The paper, published in The Lancet in May, led to the suspension of some clinical trials of the medications, including by the World Health Organization. (Some have since resumed.)
The drug has been repeatedly promoted by President Trump, despite the lack of evidence that it is effective against the virus. He has said that he had taken it himself to try to ward off infection, even though the Food and Drug Administration had issued a safety warning that it could cause dangerous abnormalities in heart rhythm in coronavirus patients.
The retracted Lancet paper was not the only study that called the drug’s effectiveness into question. A more rigorous study — the first large controlled clinical trial of hydroxychloroquine — found that hydroxychloroquine did not prevent Covid-19 in a randomized test of 821 people who had been exposed to patients infected with the virus.
The Lancet paper, which was purportedly based on data from a huge, privately held registry of patient records from hundreds of hospitals around the world, had concluded that the anti-malaria drugs were associated with dramatically higher rates of heart arrhythmias and deaths in Covid-19 patients.
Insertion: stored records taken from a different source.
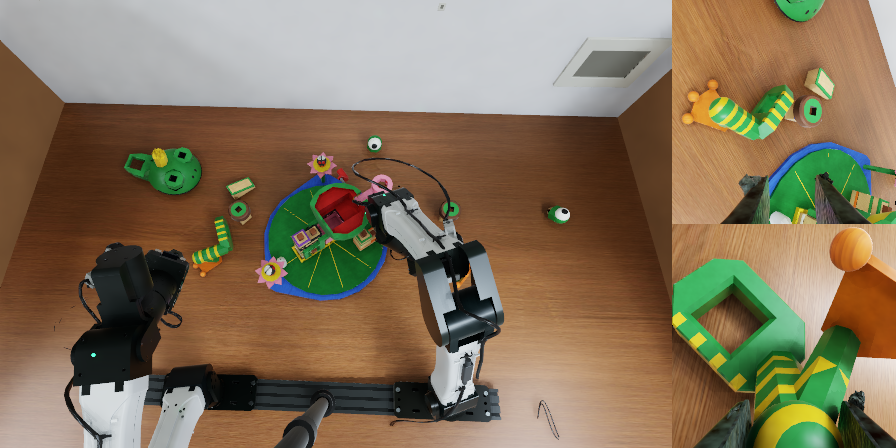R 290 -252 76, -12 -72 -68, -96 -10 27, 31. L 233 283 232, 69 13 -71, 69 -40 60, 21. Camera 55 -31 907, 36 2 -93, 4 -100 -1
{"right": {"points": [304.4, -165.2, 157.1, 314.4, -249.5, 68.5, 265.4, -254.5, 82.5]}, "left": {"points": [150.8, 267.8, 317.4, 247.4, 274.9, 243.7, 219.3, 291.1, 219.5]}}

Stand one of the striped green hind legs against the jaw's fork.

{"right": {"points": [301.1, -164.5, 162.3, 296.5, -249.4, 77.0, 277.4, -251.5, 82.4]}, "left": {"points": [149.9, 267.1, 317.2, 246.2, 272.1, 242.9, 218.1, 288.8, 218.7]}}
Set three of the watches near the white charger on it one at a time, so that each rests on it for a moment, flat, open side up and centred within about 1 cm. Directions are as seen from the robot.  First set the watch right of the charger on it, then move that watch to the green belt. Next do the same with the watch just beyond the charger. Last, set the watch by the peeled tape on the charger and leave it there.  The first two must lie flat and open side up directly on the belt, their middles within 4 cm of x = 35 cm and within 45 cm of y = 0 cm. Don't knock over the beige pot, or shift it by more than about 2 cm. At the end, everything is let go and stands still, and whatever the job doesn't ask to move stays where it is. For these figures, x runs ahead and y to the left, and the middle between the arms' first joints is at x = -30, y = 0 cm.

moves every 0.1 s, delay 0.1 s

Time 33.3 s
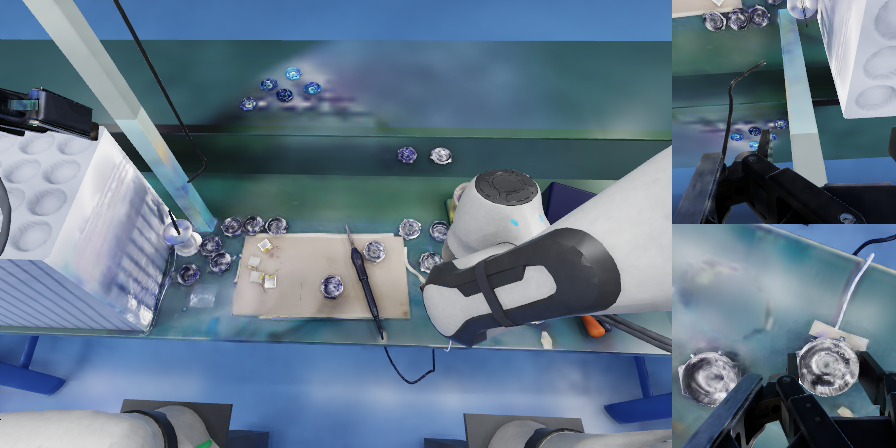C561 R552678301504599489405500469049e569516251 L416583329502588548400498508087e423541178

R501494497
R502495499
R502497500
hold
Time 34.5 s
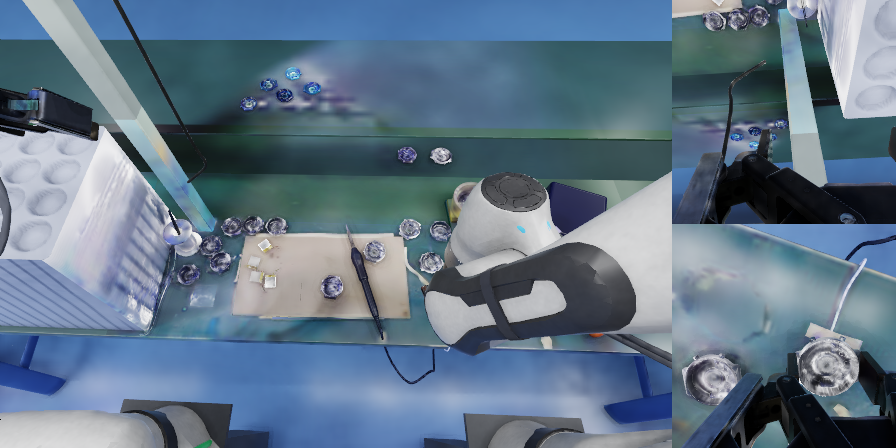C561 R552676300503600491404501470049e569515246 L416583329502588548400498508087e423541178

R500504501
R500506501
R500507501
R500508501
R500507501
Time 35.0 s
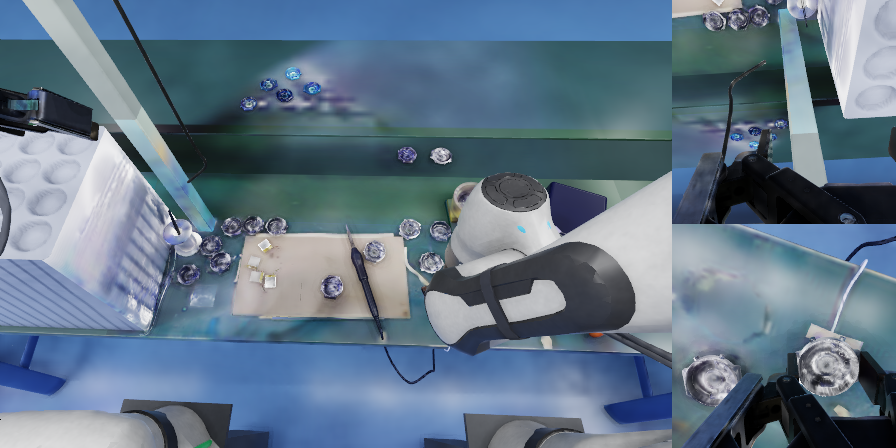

The database belonged to a company called Surgisphere, which is owned by Dr. Sapan Desai, one of the four co-authors.
The other three co-authors, including Dr. Mandeep R. Mehra, a professor at Harvard Medical School, retracted the article on Thursday after their attempt to verify the database’s veracity and authenticity were stymied by Dr. Desai.
“We launched an independent third-party peer review of Surgisphere with the consent of Sapan Desai to evaluate the origination of the database elements, to confirm the completeness of the database, and to replicate the analyses presented in the paper,” their statement said.
“Our independent peer reviewers informed us that Surgisphere would not transfer the full dataset, client contracts, and the full ISO audit report to their servers for analysis as such transfer would violate client agreements and confidentiality requirements.”
Controversy over the provenance of the database and inconsistencies in the patient records has been rising in scientific circles since publication of the study.